The real star of this Pear Gingerbread, however, is the molasses. It’s dark, smoky, slightly bitter aroma is the perfect counterpoint to the warm spices and sweet pears. Now, before the Paleo Police come knocking on my door, I know that some people might not consider molasses to be on the paleo “yes” foods list. There seems to be an overarching taboo towards all things cane-derived in this community, but in all honesty, why is cane sugar any less natural than coconut sugar? Both have been extracted and refined from a plant. And of all the forms of cane sugar, molasses still contains some vitamins and minerals. Look into it.

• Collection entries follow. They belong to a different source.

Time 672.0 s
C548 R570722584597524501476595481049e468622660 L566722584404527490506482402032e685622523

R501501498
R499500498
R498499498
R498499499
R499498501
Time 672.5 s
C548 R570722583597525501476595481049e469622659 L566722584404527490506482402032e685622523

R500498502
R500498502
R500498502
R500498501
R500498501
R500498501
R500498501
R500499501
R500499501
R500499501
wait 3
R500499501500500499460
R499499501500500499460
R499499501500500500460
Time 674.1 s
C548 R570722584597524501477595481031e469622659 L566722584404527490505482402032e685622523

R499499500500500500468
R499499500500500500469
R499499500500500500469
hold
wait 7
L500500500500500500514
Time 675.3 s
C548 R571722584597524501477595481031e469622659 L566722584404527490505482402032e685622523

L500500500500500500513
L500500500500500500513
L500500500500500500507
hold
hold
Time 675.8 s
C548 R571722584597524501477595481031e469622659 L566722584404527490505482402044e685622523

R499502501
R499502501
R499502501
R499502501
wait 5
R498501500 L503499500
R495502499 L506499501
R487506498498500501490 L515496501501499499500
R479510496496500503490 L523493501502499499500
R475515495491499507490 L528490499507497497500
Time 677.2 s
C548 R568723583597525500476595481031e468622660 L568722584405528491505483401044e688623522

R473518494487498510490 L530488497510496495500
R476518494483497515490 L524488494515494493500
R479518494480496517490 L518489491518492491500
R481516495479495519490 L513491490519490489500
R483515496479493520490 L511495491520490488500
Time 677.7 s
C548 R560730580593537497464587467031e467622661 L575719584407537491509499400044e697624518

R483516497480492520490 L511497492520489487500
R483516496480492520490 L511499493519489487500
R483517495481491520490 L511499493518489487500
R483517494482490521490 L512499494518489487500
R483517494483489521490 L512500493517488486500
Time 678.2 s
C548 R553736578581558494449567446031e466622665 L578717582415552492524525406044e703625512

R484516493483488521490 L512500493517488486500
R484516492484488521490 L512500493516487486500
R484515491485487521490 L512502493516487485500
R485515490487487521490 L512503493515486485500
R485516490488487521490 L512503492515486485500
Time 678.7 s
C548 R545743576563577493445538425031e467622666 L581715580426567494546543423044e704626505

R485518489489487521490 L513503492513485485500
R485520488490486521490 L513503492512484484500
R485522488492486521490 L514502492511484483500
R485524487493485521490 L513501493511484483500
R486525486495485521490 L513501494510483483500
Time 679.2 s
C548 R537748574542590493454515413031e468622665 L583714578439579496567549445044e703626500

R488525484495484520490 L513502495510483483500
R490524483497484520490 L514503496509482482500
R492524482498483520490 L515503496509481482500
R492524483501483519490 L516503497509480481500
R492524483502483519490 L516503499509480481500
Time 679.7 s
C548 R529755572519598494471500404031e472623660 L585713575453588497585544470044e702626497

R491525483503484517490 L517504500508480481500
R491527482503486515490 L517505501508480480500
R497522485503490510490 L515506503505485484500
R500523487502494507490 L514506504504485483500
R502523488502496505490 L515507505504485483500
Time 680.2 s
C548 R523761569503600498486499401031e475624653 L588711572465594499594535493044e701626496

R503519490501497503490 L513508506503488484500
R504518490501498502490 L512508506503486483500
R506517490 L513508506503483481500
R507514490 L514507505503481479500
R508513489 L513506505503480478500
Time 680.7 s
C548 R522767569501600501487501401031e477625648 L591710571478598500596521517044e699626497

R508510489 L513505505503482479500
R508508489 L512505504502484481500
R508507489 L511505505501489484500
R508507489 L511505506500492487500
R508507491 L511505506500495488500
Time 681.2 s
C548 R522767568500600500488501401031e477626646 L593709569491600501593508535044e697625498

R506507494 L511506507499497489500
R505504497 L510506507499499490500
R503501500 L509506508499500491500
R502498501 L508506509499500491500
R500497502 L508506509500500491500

Besides, it really wouldn’t taste like gingerbread to me without a little molasses. If you really want to avoid it, substitute with additional honey or maple syrup. It won’t have the same rich flavor, but it will still be delicious.  Or you can live on the edge. I dare you!


Pear Gingerbread

© Copyright 2013 Carly Sullivan, The Lucky Clover Kitchen

Yield: 8 servings


  • 1 1/2 cups almond flour
  • 2/3 cup chestnut flour
  • 1 Tbsp ginger
  • 1 tsp cinnamon
  • 1/2 tsp clove
  • 1 1/2 tsp baking soda
  • 3/4 tsp salt
  • 1/2 cup + 1 Tbsp grass fed butter, divided, melted (can substitute with coconut oil for dairy free, or ghee)
  • 1/4 cup + 1 Tbsp honey, divided
  • 1/4 cup molasses
  • 4 eggs
  • 1 pear, peeled and sliced


  1. Preheat the oven to 350°F.
  2. In a small bowl, combine the 1 Tbsp melted butter and 1 Tbsp honey. Pour into the bottom of an 8-inch round cake pan or 8×8 square pan. Arrange the sliced pears in the bottom of the pan. Set aside.
  3. In a large bowl, sift together the flours, spices, baking soda and salt.
  4. Add in the 1/2 cup melted butter, 1/4 cup honey, molasses, and eggs. Stir until smooth.
  5. Gently pour the batter over the pears, being careful not to disturb the pears as you spread the batter.
  6. Bake until a toothpick inserted in the center comes out clean, about 30-35 minutes.
  7. Let cool about 10 minutes. Run a knife around the edges of the cake. Then, using oven mitts, place a plate over the bottom of the pan and quickly but carefully invert the pan onto the plate. Tap on the bottom of the pan to release the cake (nonstick baking pans help a lot!).
  8. Let cool another 30 minutes before slicing and serving. This would be great served warm with some coconut ice cream or coconut whipped cream, but is equally delicious on its own. Enjoy!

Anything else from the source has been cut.